May 4, 2009

Proliferatory

So it turns out that it's been quite some time since the last time I did a history post on here, let alone an Iraq post, and for a guy with a history degree that spends a good chunk of his day following foreign affairs, that's probably a bit odd.

Let us turn our leporidic gaze to that issue, then, and use as the vehicle for the discussion a book by a man named Charles Duelfer, who you may know from the Duelfer Report on Iraqi WMD. Turns out he has a recent book on the subject by the name of Hide and Seek: The Search For Truth In Iraq. Just to get this out of the way, it's an amazing book, and if you have any interest in the subject at all, you should go get it and read it right now. It is, more or less, a comprehensive view of US relations with Iraq from 1990 onwards, viewed primarily through the lens of WMD proliferation - Duelfer was the second guy at UNSCOM in the 1990s, and went on to head the Iraq Study Group post-invasion. He's been involved with pretty much all that went on, and knows what he's talking about. It's well written and engaging to boot.

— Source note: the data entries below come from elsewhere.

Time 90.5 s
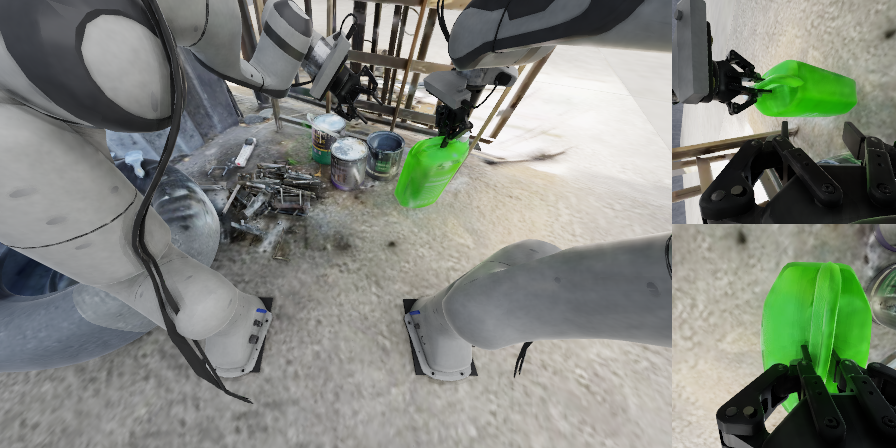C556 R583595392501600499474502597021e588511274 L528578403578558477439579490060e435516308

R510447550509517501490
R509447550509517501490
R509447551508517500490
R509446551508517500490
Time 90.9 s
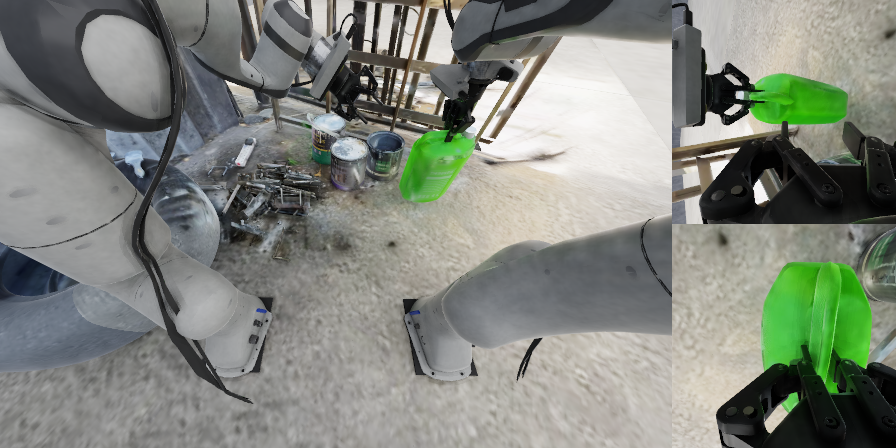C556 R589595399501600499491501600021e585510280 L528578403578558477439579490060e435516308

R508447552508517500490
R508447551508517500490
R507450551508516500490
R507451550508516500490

I have a few points I'd like to make in reaction. I don't think these will come as a surprise to anybody, since I appear to be the one person who's views on Iraq haven't substantially changed in the last decade, but I want to go on record anyway.

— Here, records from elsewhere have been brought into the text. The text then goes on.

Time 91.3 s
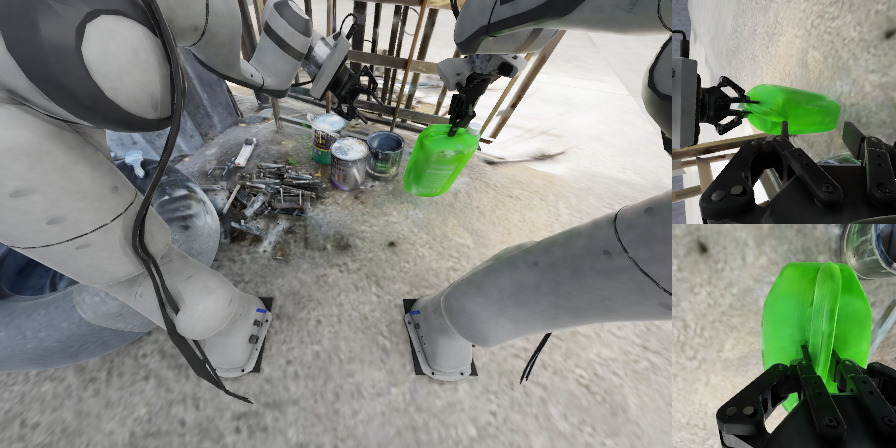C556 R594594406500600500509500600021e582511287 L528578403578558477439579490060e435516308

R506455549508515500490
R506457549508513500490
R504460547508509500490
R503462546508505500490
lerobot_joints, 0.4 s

Firstly, I think Duelfer gives a pretty good account of what US official and popular opinion was during the 1990s and up until the invasion, and to sum that up briefly, it was that Iraq had a very long history with WMD dating back pretty much to the inception of Saddam's regime, and that Iraqi intransigence on the issue was evidence that he was hiding all manner of things.

Ultimately, of course, Iraq turned out to have more or less destroyed the offending materials, barring a few missiles (enough by itself to provoke), but as Duelfer points out, Saddam's intention always was to eventually reconstitute his WMD programs as soon as he could get the UN/US off his back. Not that we knew this at the time, but it's fairly logical in hindsight. It does raise a couple of very good points on Duelfer's part, namely:

1. US intelligence gathering in Iraq was pretty poor pre-war, and in any event the people tasked to it didn't really understand what they were getting into in most cases;

2. Both the US and Iraq had a very bad habit of thinking past each other - the US misjudging almost every move Saddam made, Saddam not understanding why the US wouldn't play diplomatic ball with him. The book is worth reading for this discussion alone.

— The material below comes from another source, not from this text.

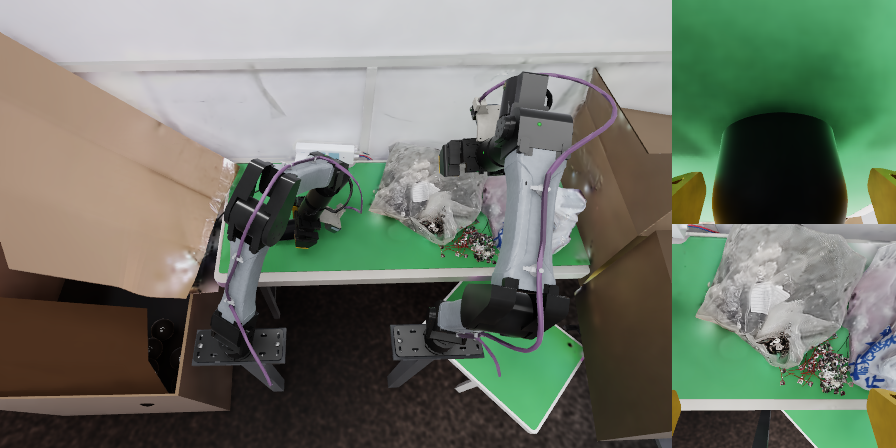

Going along with the popular opinion thing, and this is all my point and not Duelfer's, a lot of people tend to forget this nowdays, but we spent a lot of time actively bombing Iraq and pressing for regime change in the 1990s, to generally popular acclaim from just about everybody. It was, furthermore, generally understood that Saddam was a really bad dude worthy of getting booted - this also being the age of Somalia, Bosnia, and Kosovo.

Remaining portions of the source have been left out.